Come back to the file test.py, we will try using the function above.

First, we need to load the image and do some preprocessing steps including converting to numpy array, expanding dimension for feeding into the network, and scaling the pixel value to the range [0, 1].

# A PIL object
img = load_img('/media/data-huy/dataset/StanfordDogs/train_val_test/train/n02085620-Chihuahua/n02085620_1558.jpg', target_size=(128, 128))
# Convert PIL object to numpy array
img = img_to_array(img)
img = np.expand_dims(img, axis=0)
# img = model.preprocess_input(img)
img = img/255

To get the output of a layer, we need to create a submodel whose inputs is still the model.inputs and outputs is the output of the layer that we want to get. Then, use the new created model to predict and return feature maps.

model_1 = Model(inputs=model.inputs, outputs=model.layers[0].output)
feature_maps_1 = model_1.predict(img)
print('[*] feature_maps_1.shape: ', feature_maps_1.shape)

The last thing is to call the function plot_feature_maps_of_a_layer on the returned feature maps.

plot_feature_maps_of_a_layer(feature_maps_1)

Some notes

  • The input image needs to be preprocessed like the same in the training stage.
  • You can see the shape of the dog in all the feature maps, except that some just contain edge information and some are grayscale with a focus on patterns like furs, eyes, noses,...
  • Surprisingly, from the first layer we can see that CNN can detect edges like predefined filters of edge detector.

Figure 9: Feature maps of the convolutional layer 1.

Output feature maps from multiple layers

Before visualizing, we need to know the indices of all convolutional layers. Luckily, we have known that they are 0, 1, 2.

The numbers of feature map channels in all the 3 convolutional layers are equal (which is 8), so we don't need to modify the function plot_feature_maps_of_a_layer.

Write a new function plot_feature_maps_of_multiple_layers that call the function plot_feature_maps_of_a_layer multiple times to plot feature maps of different layers. Each layer has a separate plot.

def plot_feature_maps_of_multiple_layers(feature_maps):
    for feature_map in feature_maps:
        plot_feature_maps_of_a_layer(feature_map)

Then, in test.py, we need to create a new submodel to return the outputs of 3 convolutional layers.

list_of_outputs = [model.layers[idx].output for idx in range(3)] # Outputs of 3 convolutional layers
model_2 = Model(inputs=model.inputs, outputs=list_of_outputs)
model_2.summary()
feature_maps_2 = model_2.predict(img) 

plot_feature_maps_of_multiple_layers(feature_maps_2)

Run the code and below are the 3 feature map images of 3 layers.
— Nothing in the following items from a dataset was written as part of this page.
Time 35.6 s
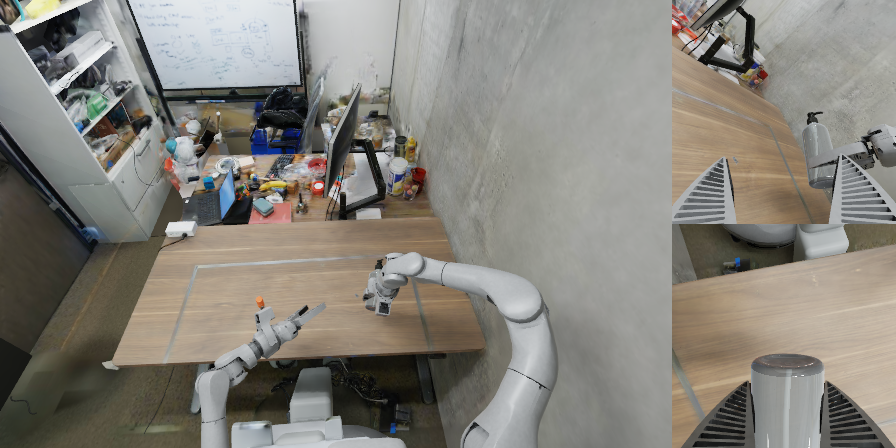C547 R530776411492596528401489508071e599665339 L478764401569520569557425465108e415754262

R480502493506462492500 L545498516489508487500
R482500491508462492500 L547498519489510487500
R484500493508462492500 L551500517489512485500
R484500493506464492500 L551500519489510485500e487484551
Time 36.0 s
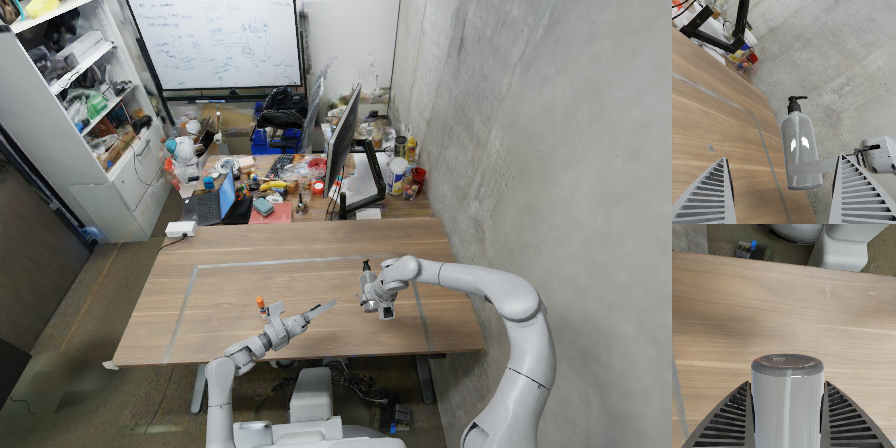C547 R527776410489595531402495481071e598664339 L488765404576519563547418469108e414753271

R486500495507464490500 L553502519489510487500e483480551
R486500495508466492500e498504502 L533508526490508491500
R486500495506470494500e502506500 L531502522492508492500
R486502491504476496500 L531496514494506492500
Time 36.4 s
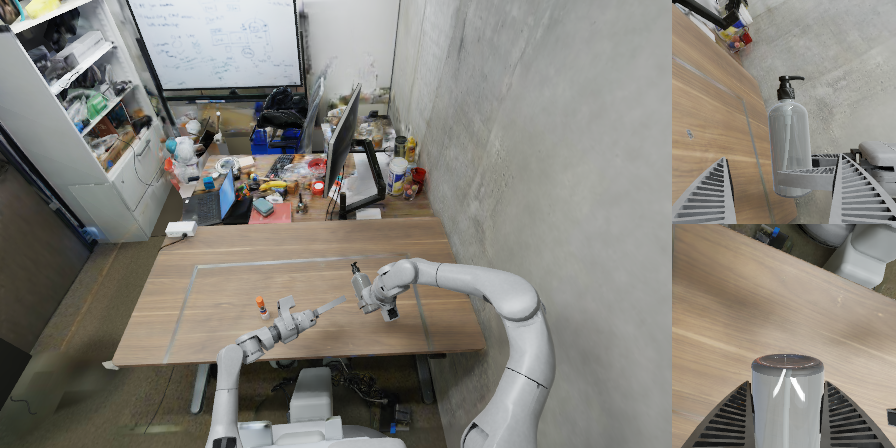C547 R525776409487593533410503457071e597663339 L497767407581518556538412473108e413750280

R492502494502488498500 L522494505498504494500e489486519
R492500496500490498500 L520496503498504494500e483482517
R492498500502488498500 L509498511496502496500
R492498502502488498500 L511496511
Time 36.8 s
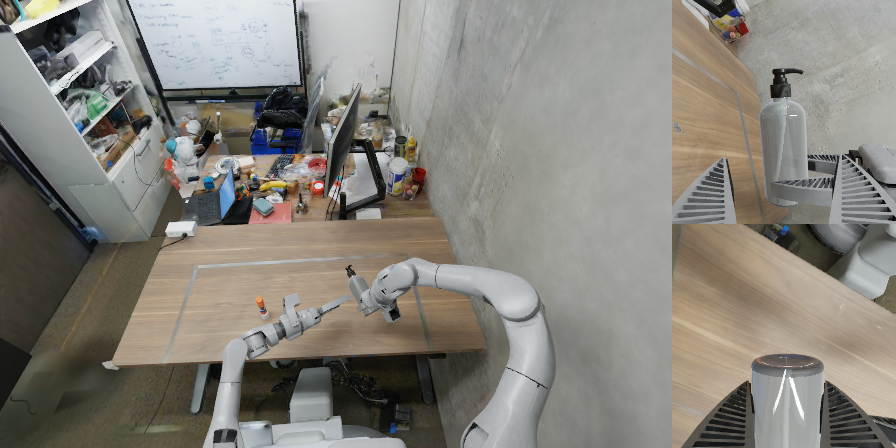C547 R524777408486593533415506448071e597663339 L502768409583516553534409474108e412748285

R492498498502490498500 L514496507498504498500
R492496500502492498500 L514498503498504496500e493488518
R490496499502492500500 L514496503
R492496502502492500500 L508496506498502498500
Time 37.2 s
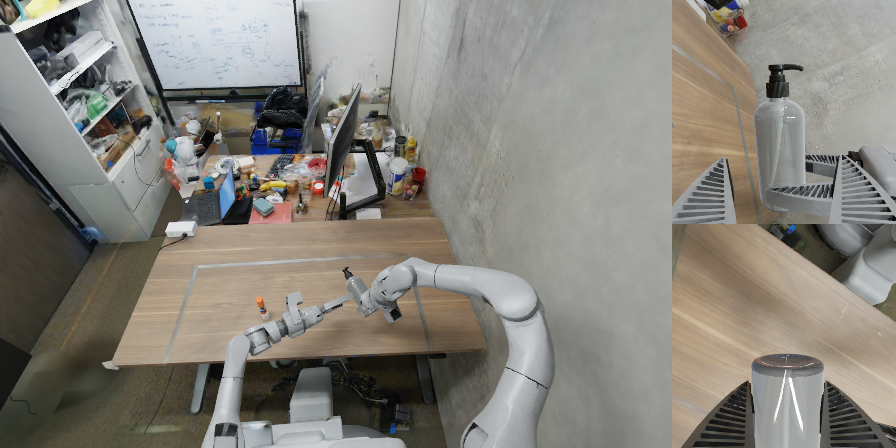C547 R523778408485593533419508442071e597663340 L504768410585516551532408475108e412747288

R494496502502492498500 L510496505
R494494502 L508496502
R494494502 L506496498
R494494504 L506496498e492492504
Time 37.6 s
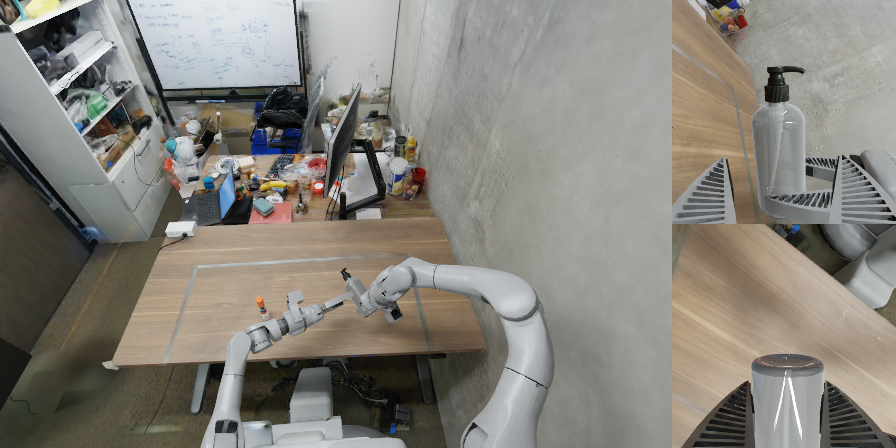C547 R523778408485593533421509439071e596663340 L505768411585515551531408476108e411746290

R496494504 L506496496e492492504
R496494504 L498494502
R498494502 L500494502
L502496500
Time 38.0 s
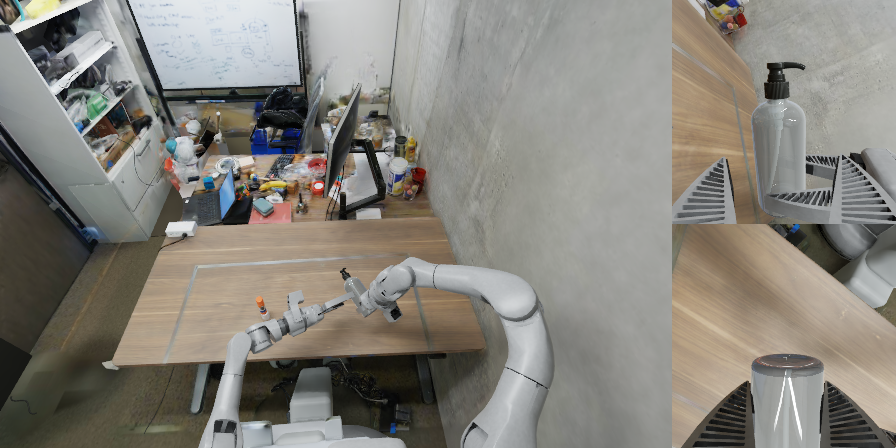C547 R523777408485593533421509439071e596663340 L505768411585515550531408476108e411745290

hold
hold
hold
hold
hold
Figure 10: Feature maps of the convolutional layer 1.

Figure 11: Feature maps of the convolutional layer 2.

Figure 12: Feature maps of the convolutional layer 3.

Some notes

  • The feature maps of the third convolutional layer contain only edge information. It seems this is not a good enough semantic remaining feature for recognizing a dog. Because from these edges, one can perceive them as many things, not just a dog.
  • We can also perceive that all the feature maps of 3 layers still represent the shape of the dog (even though just edges, or some parts of the dog (fur, nose, eyes)). If there are more layers, the deeper layers will not contain the information of a dog, but something more abstract will be represented, something that is a high-level feature that is good for recognition.

tf.keras.vis [3]

The 2 visualization techniques above are based on the information got from the neural network itself. In this section, we will introduce a visualization toolkit tf-keras-vis [3] that helps us to carry out some high-level visualization techniques in Tensorflow 2.0+ with ease of use. Visualizations in this library [3] include:

  • Feature visualization:

    • ActivationMaximization
  • Class Activation Maps:

    • GradCam
    • GradCam++
    • ScoreCam
    • Faster ScoreCam
  • Saliency Maps:

    • Vanilla Saliency
    • SmoothGrad

Use pip install tf-keras-vis to install tf-keras-vis to your virtual environment.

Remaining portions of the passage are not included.